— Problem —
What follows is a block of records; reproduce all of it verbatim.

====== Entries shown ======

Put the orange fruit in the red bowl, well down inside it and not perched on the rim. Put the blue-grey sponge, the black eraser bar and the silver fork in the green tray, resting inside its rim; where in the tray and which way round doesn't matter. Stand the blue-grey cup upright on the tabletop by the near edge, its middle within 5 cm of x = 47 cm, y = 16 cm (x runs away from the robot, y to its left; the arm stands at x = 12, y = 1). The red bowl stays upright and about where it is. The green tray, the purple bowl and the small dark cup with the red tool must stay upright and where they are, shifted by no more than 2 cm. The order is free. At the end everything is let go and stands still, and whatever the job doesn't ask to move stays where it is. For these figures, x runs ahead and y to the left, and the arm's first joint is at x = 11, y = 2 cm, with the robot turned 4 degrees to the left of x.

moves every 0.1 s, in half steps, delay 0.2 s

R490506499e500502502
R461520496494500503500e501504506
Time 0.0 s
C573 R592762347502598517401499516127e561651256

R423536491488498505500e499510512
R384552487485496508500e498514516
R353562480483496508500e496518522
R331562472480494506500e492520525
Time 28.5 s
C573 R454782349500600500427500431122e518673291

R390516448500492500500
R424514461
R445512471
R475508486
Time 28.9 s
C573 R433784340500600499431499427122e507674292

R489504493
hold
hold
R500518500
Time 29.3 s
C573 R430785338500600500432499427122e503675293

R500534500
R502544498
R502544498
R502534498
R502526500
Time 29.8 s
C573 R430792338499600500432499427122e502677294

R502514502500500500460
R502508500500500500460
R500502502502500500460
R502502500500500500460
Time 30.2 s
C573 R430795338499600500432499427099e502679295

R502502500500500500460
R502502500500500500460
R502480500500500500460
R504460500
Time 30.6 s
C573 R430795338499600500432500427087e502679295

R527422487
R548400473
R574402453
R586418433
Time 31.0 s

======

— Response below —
Put the orange fruit in the red bowl, well down inside it and not perched on the rim. Put the blue-grey sponge, the black eraser bar and the silver fork in the green tray, resting inside its rim; where in the tray and which way round doesn't matter. Stand the blue-grey cup upright on the tabletop by the near edge, its middle within 5 cm of x = 47 cm, y = 16 cm (x runs away from the robot, y to its left; the arm stands at x = 12, y = 1). The red bowl stays upright and about where it is. The green tray, the purple bowl and the small dark cup with the red tool must stay upright and where they are, shifted by no more than 2 cm. The order is free. At the end everything is let go and stands still, and whatever the job doesn't ask to move stays where it is. For these figures, x runs ahead and y to the left, and the arm's first joint is at x = 11, y = 2 cm, with the robot turned 4 degrees to the left of x.

moves every 0.1 s, in half steps, delay 0.2 s

R490506499e500502502
R461520496494500503500e501504506
Time 0.0 s
C573 R592762347502598517401499516127e561651256

R423536491488498505500e499510512
R384552487485496508500e498514516
R353562480483496508500e496518522
R331562472480494506500e492520525
Time 28.5 s
C573 R454782349500600500427500431122e518673291

R390516448500492500500
R424514461
R445512471
R475508486
Time 28.9 s
C573 R433784340500600499431499427122e507674292

R489504493
hold
hold
R500518500
Time 29.3 s
C573 R430785338500600500432499427122e503675293

R500534500
R502544498
R502544498
R502534498
R502526500
Time 29.8 s
C573 R430792338499600500432499427122e502677294

R502514502500500500460
R502508500500500500460
R500502502502500500460
R502502500500500500460
Time 30.2 s
C573 R430795338499600500432499427099e502679295

R502502500500500500460
R502502500500500500460
R502480500500500500460
R504460500
Time 30.6 s
C573 R430795338499600500432500427087e502679295

R527422487
R548400473
R574402453
R586418433
Time 31.0 s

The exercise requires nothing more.